Continued rise of fintech lenders
Legacy banks’ slow and cumbersome loan processing setups are being surpassed by the faster and easier online processes of fintech lenders or “neo-banks”. The rise of such “digitalonly” lenders is fuelled by a combination of megabanks’ bureaucratic processes, physical customer interaction not being required, due to the pandemic, and the easy availability of IT infrastructure. This has reduced the number of barriers to entry in the retail lending industry. A related study found fintech banks 1.8x more able to innovate and offer personalised products than legacy banks. Allied Market Research expects the global fintech lending market to grow at a CAGR of 27.4% from 2021 to 2030 to reach USD4.95tn by 2030. Fintech lenders’ digital-only presence keeps operating costs low, while innovative marketing techniques enable low-cost customer acquisition. For instance, fintech lenders have targeted niche groups that were underserved by big banks’ “one-size-fits-all” marketing strategy. Paybby, Fortú and Cheese are fintech startups that cater to the Black, Latino and Asian-American communities, respectively. Niche online lenders also exist to solely finance, say, automobile purchases or education loans. Specialised financing products such as “Buy Now, Pay Later” have gained sufficient popularity to replace credit cards and personal loans. These lenders may offer additional services such as insurance, payments and checking accounts to further encroach on legacy bank territory.
Data-driven credit risk models
Credit scoring models relying only on credit bureau-generated scores, such as FICO scores or VantageScores, are being supplemented with data analytics models to provide reliable alternative scoring systems. Credit decisions are increasingly based on behavioural data (spending patterns, bank account patterns, psychometric test data), personal data (such as level of education, occupation and number of years in current job) and income and asset data (such as stability of cash flow, property ownership and timely payment of rent and utility bills). Thus, thousands of data points can track not just the borrower’s ability to pay, but also their willingness and discipline to settle debts. For example, ZestFinance is a machine learning, risk-predicting platform that auto lenders (including Ford Motor) have used to reduce losses considerably. Traditional credit bureaus such as FICO and Experian have started offering credit scoring models (e.g., UltraFICO and Experian Boost) that incorporate a borrower’s transactional information using utility, telephone and television bill payment data, along with their deposit account information. Individuals denied access to lending products due to a lack of conventional credit scores may be able to avail themselves of credit based on these data-driven scoring models. However, concerns over the privacy of a consumer’s personal information may be an impediment for such models.
Greater use of technology
The biggest cost savings banks can make are in using process digitisation and automation to replace inefficient and manual processes in middle and back offices, according to KPMG. Banks in North America alone could save over USD70bn up to 2025 by leveraging technology. Technology was initially only meant to replace repeatable, “high volume, low value” tasks. However, artificial intelligence (AI), machine learning (ML) and automation are adding extra value at every step of the lending process.
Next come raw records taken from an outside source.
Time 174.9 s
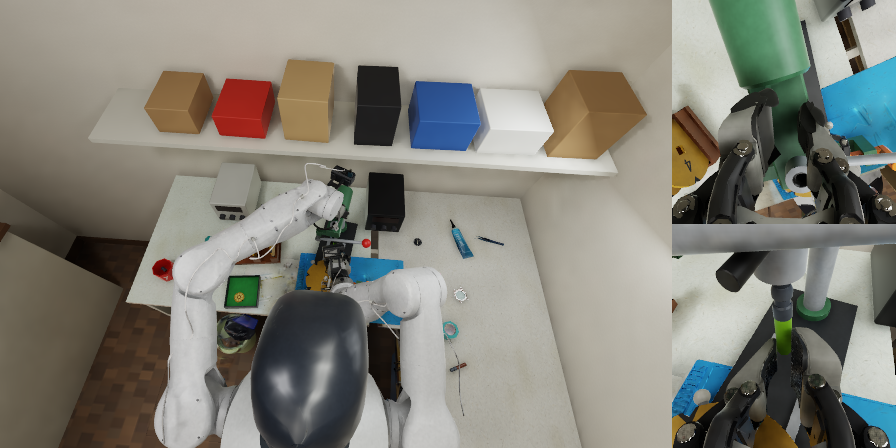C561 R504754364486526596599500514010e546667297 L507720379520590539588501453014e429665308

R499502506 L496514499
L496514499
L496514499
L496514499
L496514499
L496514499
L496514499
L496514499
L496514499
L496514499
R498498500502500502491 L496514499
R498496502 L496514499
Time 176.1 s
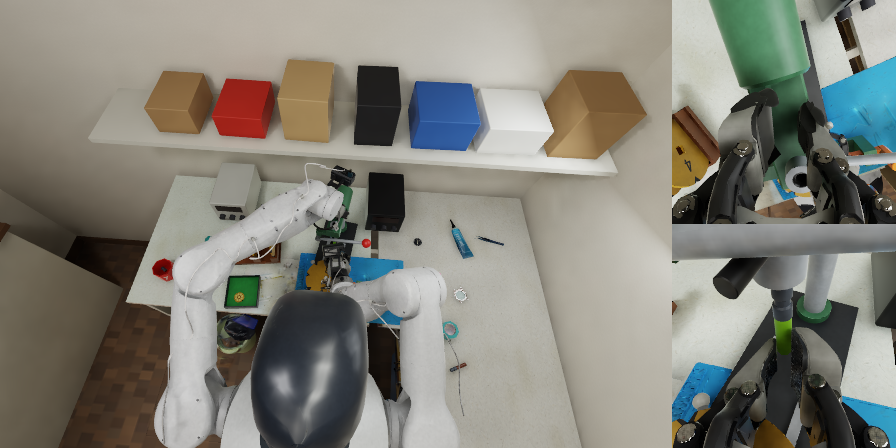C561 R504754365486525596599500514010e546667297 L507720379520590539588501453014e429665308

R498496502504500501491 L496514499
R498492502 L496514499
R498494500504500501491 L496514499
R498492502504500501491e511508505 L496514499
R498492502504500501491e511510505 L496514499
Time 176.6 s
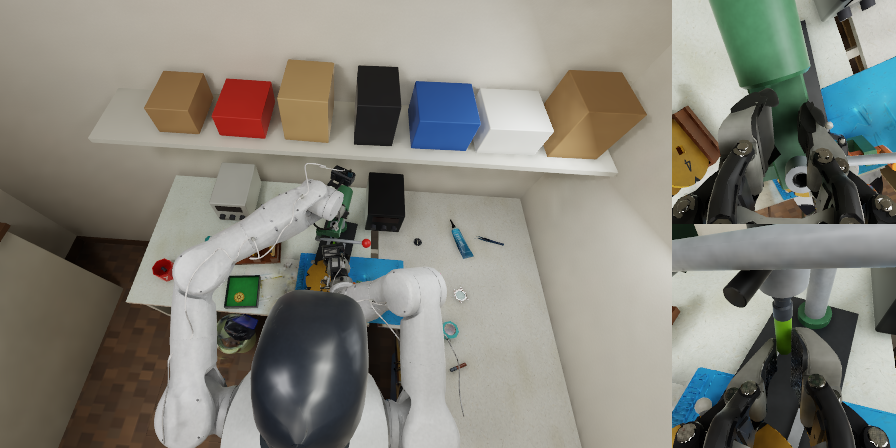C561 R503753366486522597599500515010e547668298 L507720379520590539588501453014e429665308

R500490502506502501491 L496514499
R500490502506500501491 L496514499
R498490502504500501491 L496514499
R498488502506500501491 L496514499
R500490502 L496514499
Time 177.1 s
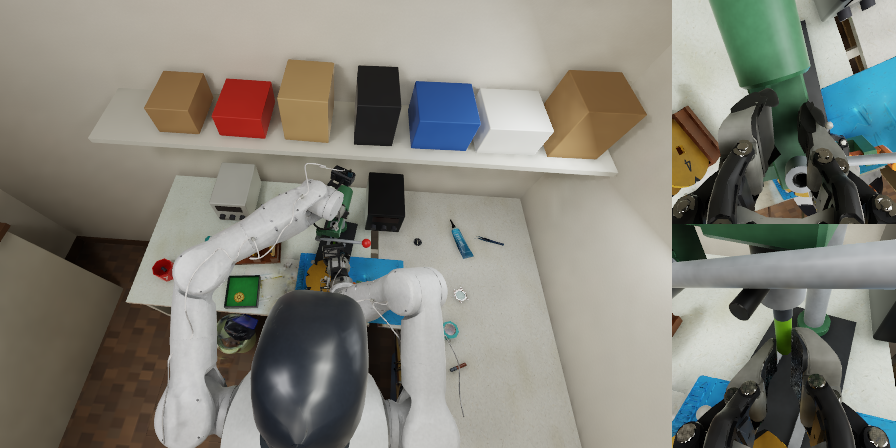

Some common examples are personalized AI chatbots, ML-enabled tools for KYC and data analytics to assist in loan pricing.
Conclusion
It is imperative for retail banks all over the world to maintain pace with the latest developments in the banking world. Especially in the time of WFH, there is a tendency for retail customers to choose lenders that go beyond the traditional focus on sales and customer service. Hence, going forward, we expect to see a more personalised customer journey and greater use of data analytics to usher in the new era of retail banking worldwide.
References :
The pandemic has accelerated changes in the retail banking industry, reshaping the competitive landscape, disrupting traditional banking areas such as branch banking and speeding up digitalisation. Lenders are adopting new strategies to overcome current challenges such as the low interest rate regime, the slow response time to new loan applications, high IT investment costs and regulatory compliance requirements. The global banking industry will continue to be buffeted by challenging macroeconomic headwinds in 2023, and a keen focus on resilience and innovation from retail banks is anticipated in response.
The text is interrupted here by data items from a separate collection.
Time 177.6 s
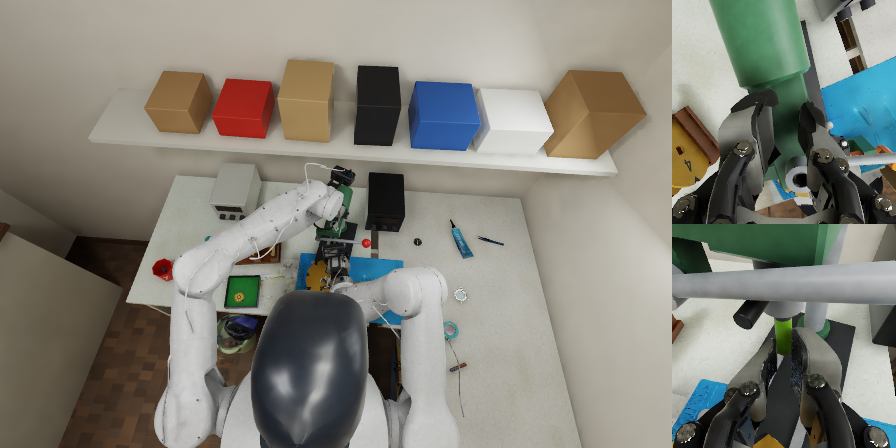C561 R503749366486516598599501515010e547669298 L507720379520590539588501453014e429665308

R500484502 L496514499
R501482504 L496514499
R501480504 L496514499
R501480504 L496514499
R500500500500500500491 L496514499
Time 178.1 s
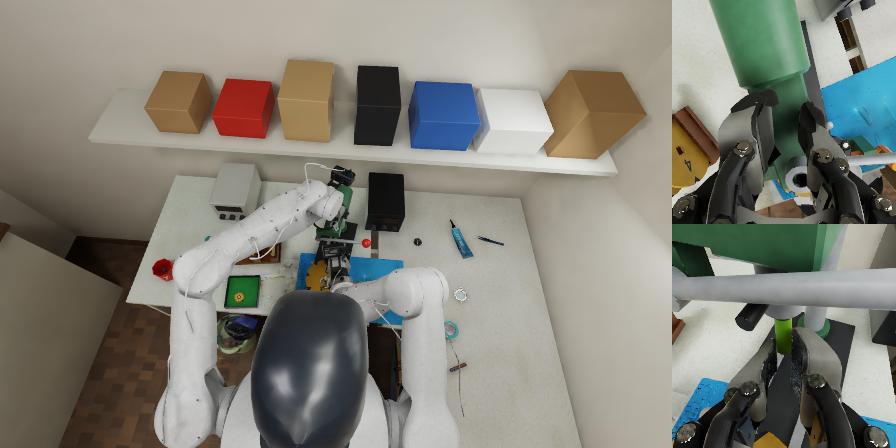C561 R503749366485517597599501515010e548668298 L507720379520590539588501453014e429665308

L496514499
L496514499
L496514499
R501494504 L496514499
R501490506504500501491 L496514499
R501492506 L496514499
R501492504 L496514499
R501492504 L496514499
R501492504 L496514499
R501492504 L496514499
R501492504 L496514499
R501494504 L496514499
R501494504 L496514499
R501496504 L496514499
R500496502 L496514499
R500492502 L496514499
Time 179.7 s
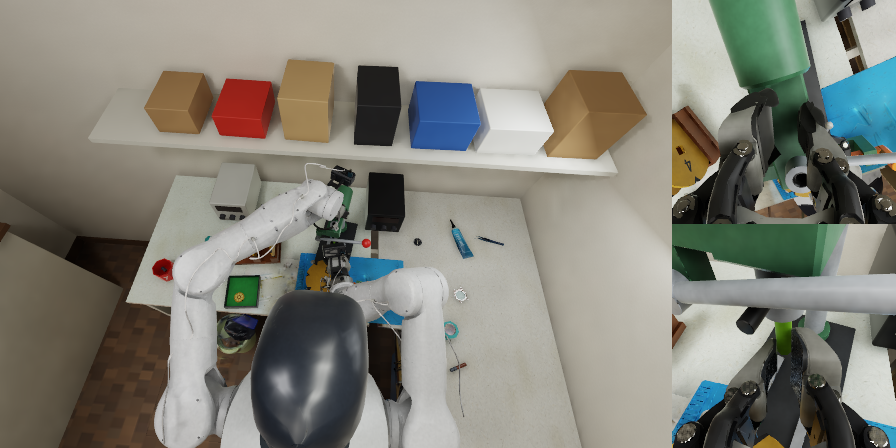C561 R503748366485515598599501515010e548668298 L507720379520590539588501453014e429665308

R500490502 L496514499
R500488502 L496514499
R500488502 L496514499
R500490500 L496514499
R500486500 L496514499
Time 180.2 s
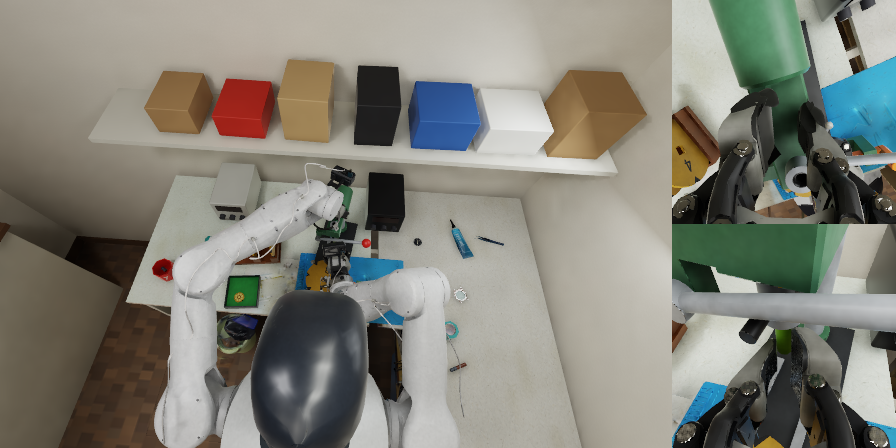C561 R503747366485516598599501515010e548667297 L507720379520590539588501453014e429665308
With a continuing emphasis on customer centricity, banks will augment digital capabilities and leverage data analytics to deliver hyper-personalized services and superior CX. Exploration of partnership and M&A opportunities with FinTechs may be on the rise; and cybersecurity, regulatory developments, and sustainability concerns will all play a role in strategy and decision-making as the retail banking sector moves forward.
Continued rise of fintech lenders
Legacy banks’ slow and cumbersome loan processing setups are being surpassed by the faster and easier online processes of fintech lenders or “neo-banks”. The rise of such “digitalonly” lenders is fuelled by a combination of megabanks’ bureaucratic processes, physical customer interaction not being required, due to the pandemic, and the easy availability of IT infrastructure. This has reduced the number of barriers to entry in the retail lending industry. A related study found fintech banks 1.8x more able to innovate and offer personalised products than legacy banks. Allied Market Research expects the global fintech lending market to grow at a CAGR of 27.4% from 2021 to 2030 to reach USD4.95tn by 2030. Fintech lenders’ digital-only presence keeps operating costs low, while innovative marketing techniques enable low-cost customer acquisition. For instance, fintech lenders have targeted niche groups that were underserved by big banks’ “one-size-fits-all” marketing strategy. Paybby, Fortú and Cheese are fintech startups that cater to the Black, Latino and Asian-American communities, respectively. Niche online lenders also exist to solely finance, say, automobile purchases or education loans. Specialised financing products such as “Buy Now, Pay Later” have gained sufficient popularity to replace credit cards and personal loans. These lenders may offer additional services such as insurance, payments and checking accounts to further encroach on legacy bank territory.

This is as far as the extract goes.